Sarah glances over her shoulder at the house, proud of her family but unable to explain the mix of feelings that marriage has brought her. The Christmas tree is visible through the drawing room window.

“We still hang Piper’s stocking every year. And we have a cake on her birthday, with just the right number of candles. We’ve been going through the motions, but now it seems more real… more real than yesterday.”

She tees up another ball, checks her grip, makes a practice swing.

“I’ve grown used to being stared at. People whisper behind my back-they think I’m a publicity-seeker. Phoebe came home from school one day and said a boy had told her that Piper was dead and that I should shut up and stop talking about her.

“That’s what people think. They think our little girl was murdered or ran away because we were awful parents. They think I waste my time, banging on pointlessly… putting up posters, not letting them forget. Do you know why I’ve never given up?”

“No.”

“I talked to a medium… a psychic. She told me that Piper and Natasha were still alive. She said they were together and were trying to get home. She said, “They are beneath the earth, but not a part of it. Breathing in the darkness.”

“How did you meet this medium?”

“Vic McBain was going out with her.”

“Natasha’s uncle?”

Sarah nods and something feverish passes across her face. She doesn’t strike me as being the sort to hang her hopes on the cold reading capabilities of a psychic, but three years is a long time without news and desperation is a cold cup of coffee.

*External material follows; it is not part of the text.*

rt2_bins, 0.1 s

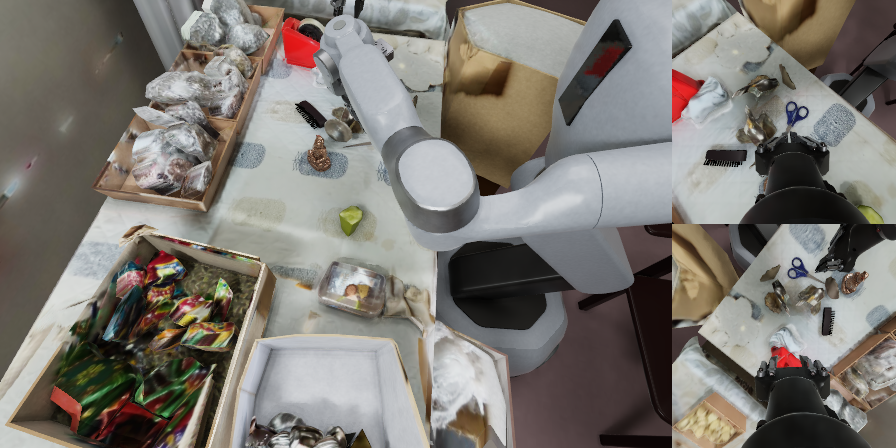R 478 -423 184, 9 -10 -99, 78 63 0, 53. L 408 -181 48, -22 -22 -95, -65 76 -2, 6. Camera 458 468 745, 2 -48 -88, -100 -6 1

“What else did this medium say?”

“She said she could see flashing lights and a tall building like a smokestack or a windmill without any sails. The girls were under the ground, but not in the ground. Alive, that’s what she said, definitely alive.”

There is a sound from the bushes behind the practice net. A face appears. Young. Brazen. The reporter has mud stains on his knees.

“Mrs. Hadley, I spoke to Hayden McBain. He said that Natasha was raped and mutilated by a pedophile. Is that what you fear for Piper?”

Sarah’s fists tighten around the driver. She marches towards the reporter swinging the club through the air like a two-handed machete.

“You are a grubby little man,” she screams. “You’re a vulture… a ghoul… get off my property!”

He turns and runs, leaping onto the wall, his shoes scrabbling for purchase on the wet bricks.

Sarah drops a golf ball onto the lawn and takes her stance. The club swings through a graceful arc and she drills the ball towards the reporter, who has just reached the top of the wall and raised his arms to celebrate his escape. The ball hits him between the shoulder blades and he drops like a felled tree, making an oof sound as he lands in the neighboring garden.